Myth 1: MT19937 can never generate 7 or 13 as the first output when seeded with single integer

This is wrong. Here is sample code that debunks this myth.

#include <random>
#include <cassert>

int main()
{
	auto rnd = std::mt19937(1080100664);
	assert(rnd() == 7);

	rnd.seed(736640520);
	assert(rnd() == 7);

	rnd.seed(1292535796);
	assert(rnd() == 13);
}

How did I found these seeds? I’ll leave that as an exercise to the reader.

Myth 2: MT19937 has bad internal states with lot of zeroes

This was true until 2002. After the first publication in 1998, some flaws were discovered with initial internal states that contained lot of zeroes. This was fixed in 2002 by the original authors. They introduced two initialization functions that take the seed, do some fiddling on the bits and only after that they fill the state. There is one algorithm that takes one integer and appropriately fills the state and another algorithm take takes sequence of arbitrary length and then fills the state.

If you look at the constructors of the standard MT19937 you should notice similar algorithms for seeding. Even if the seed sequence generates lot of consecutive zeroes, the additional bit fiddling will fix that. With those algorithms in place, there is explicit distinction between the seed and the initial state. You should not try to directly fill the internal state for the purposes of seeding.

Myth 3: You should seed MT19937 with sequence of 624 integers

No, you shouldn’t. As I stated previously, the seed and the state are different. If the state is huge, the seed does not need to be. Consider the state as implementation detail. The seed matters mostly for the randomness of the few initial outputs. The more seeds you have, the more initial states you have, the more uniformity you have in the first few outputs.

If 32-bit seed is not enough for you, use 64-bit seed, i.e. std::seed_seq constructed with two integers. Do you know how big is 2^64? Just one for-loop that iterates all 64-bit numbers and does nothing else may take maybe 200 years to execute. Is that not enough for you? Use 128-bit seed, like my example in my previous article. With 128-bit seed you have gazzilion different initial states. Generating all of them would take bazzilion years.

I have two more arguments related to std::random_device on why using 624 integers is too much.

std::random_device is very much platform specific facility, but most likely it is CSPRNG. There are some things that are common. The OS collects randomness from various IO like mouse movement, keyboard typing, temporary files and fills up the randomness, the entropy gets higher.

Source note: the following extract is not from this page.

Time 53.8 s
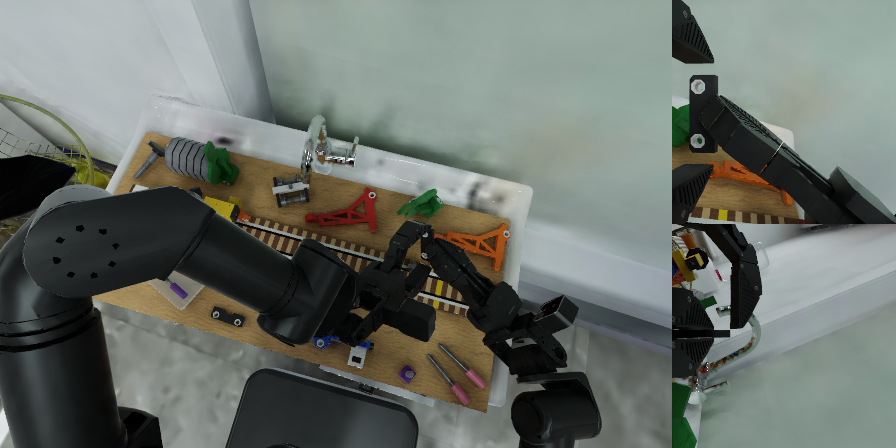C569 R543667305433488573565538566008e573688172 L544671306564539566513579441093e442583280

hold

As you request random numbers, the randomness pool is spent. If you overuse it, it will deplete. Modern operating systems try very hard this not to happen. Still, you should not fight with the OS. You should treat std::random_device as finite resource that should be spent wisely. Therefore, using just few values from std::random_device is the right way to seed. Using 624 values from std::random_device is wrong.

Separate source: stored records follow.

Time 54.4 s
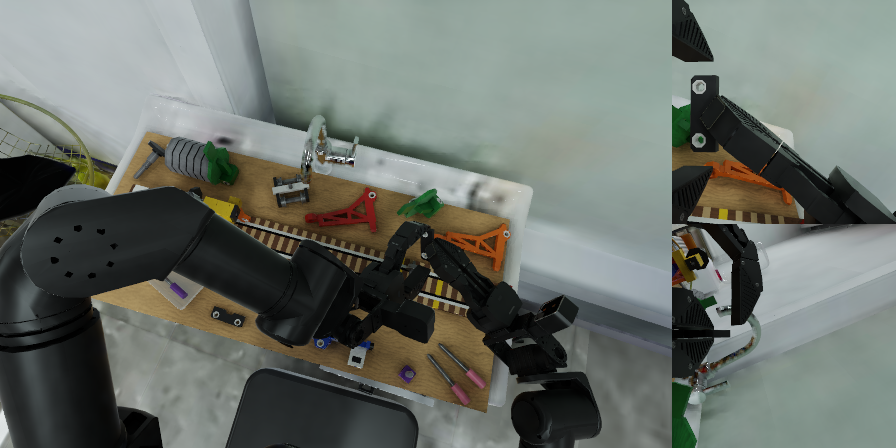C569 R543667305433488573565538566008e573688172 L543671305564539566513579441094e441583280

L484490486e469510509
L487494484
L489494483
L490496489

Secondly, calls to std::random_device are slow. Internally, it does a system call which is more expensive than normal function call (in user space). The system call may further do some IO, which is, again, a slow operation. When you request more unnecessary data from std::random_device, you unnecessarily slow your program.

Myth 4: std::seed_seq is not bijection

This is probably the only correct statement in that bad article, but also it is completely useless. Is it a big problem if there are few collisions? They tested the case where the input is two 32-bit integers and the output is also two 32-bit integers. Why would one use seed_seq in the first place in such case? If the internal state of some PRNG is 64 bits, I would directly seed it with 64-bit number. Can someone test for bijection where the input is 2 or 4 integers and the output is 624 integers?

Conclusion

The current design of the library for random numbers is actually good. There can be some improvements, like ease of use. For starters, I would improve the documentation in the standard by giving an example that shows the little dance between random_device, seed_seq and mt19937. I will use just 4 integers from random_device in that example. Future proposals about random numbers in C++ must not make random_device to conform to the named requirement SeedSequence because that would make it very easy to use random_device the wrong way.